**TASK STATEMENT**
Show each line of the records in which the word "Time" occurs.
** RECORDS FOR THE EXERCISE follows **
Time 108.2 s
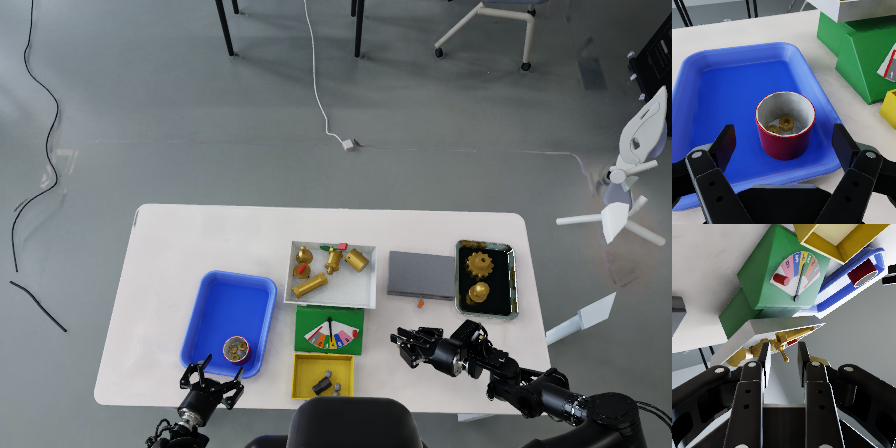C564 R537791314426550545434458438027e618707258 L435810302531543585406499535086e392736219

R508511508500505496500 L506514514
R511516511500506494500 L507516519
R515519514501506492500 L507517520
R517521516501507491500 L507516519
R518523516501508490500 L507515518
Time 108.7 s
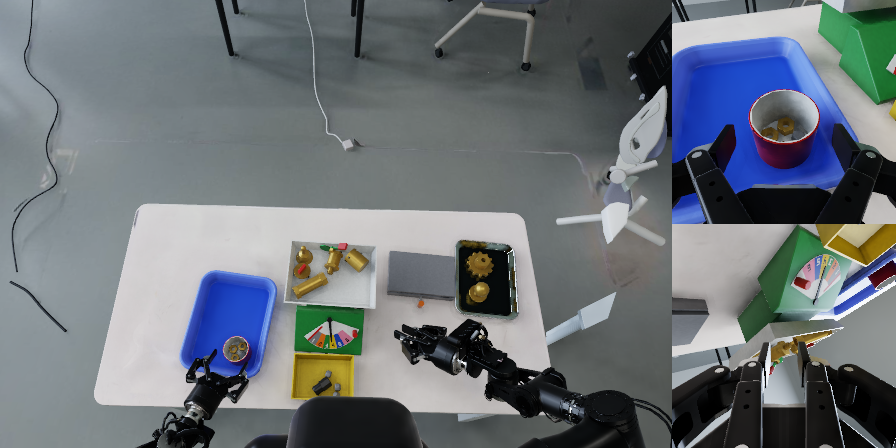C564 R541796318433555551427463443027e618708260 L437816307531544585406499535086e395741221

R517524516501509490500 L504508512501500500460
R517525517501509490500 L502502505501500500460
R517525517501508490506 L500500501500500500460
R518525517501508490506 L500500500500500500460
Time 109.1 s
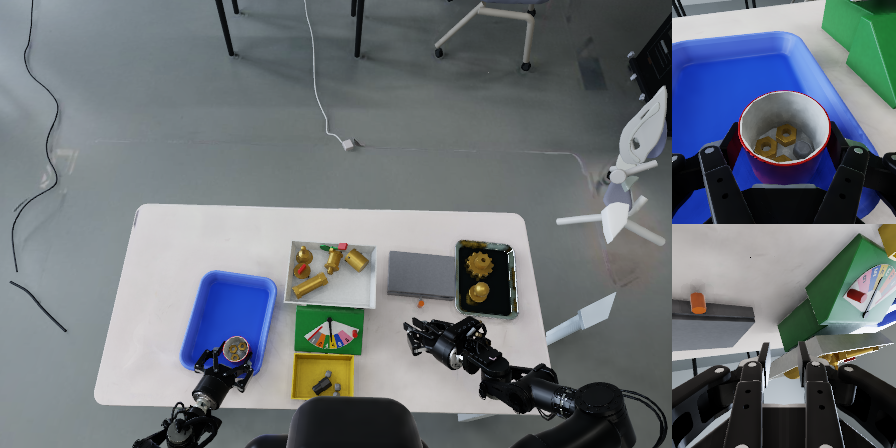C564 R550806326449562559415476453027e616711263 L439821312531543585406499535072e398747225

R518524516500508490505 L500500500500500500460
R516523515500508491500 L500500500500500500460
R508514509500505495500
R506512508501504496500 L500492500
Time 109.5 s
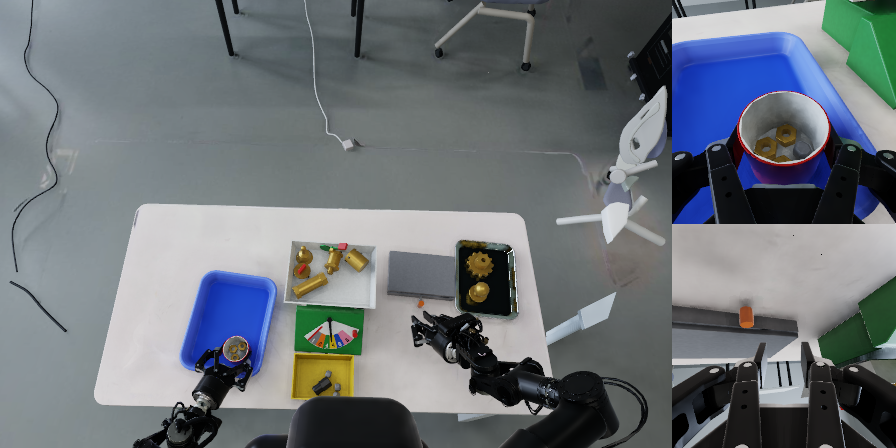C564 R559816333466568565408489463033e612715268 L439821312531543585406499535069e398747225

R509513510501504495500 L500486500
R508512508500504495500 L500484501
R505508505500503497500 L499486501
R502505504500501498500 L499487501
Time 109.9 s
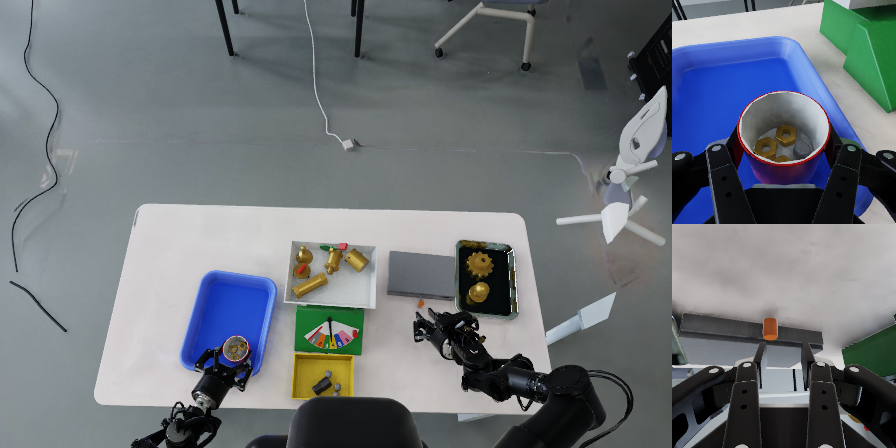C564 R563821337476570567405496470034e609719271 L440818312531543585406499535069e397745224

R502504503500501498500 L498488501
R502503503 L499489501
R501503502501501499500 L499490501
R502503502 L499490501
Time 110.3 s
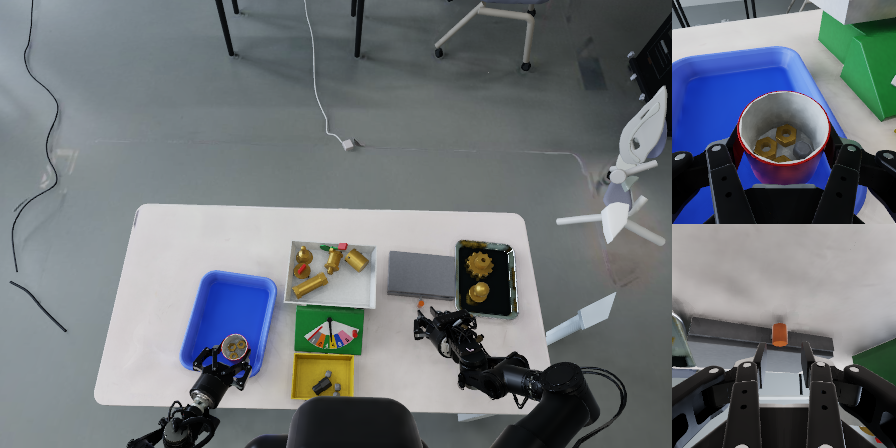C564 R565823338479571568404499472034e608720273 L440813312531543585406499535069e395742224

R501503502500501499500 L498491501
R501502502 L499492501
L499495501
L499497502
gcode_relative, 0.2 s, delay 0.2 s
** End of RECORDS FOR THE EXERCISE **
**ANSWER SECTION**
Time 108.2 s
Time 108.7 s
Time 109.1 s
Time 109.5 s
Time 109.9 s
Time 110.3 s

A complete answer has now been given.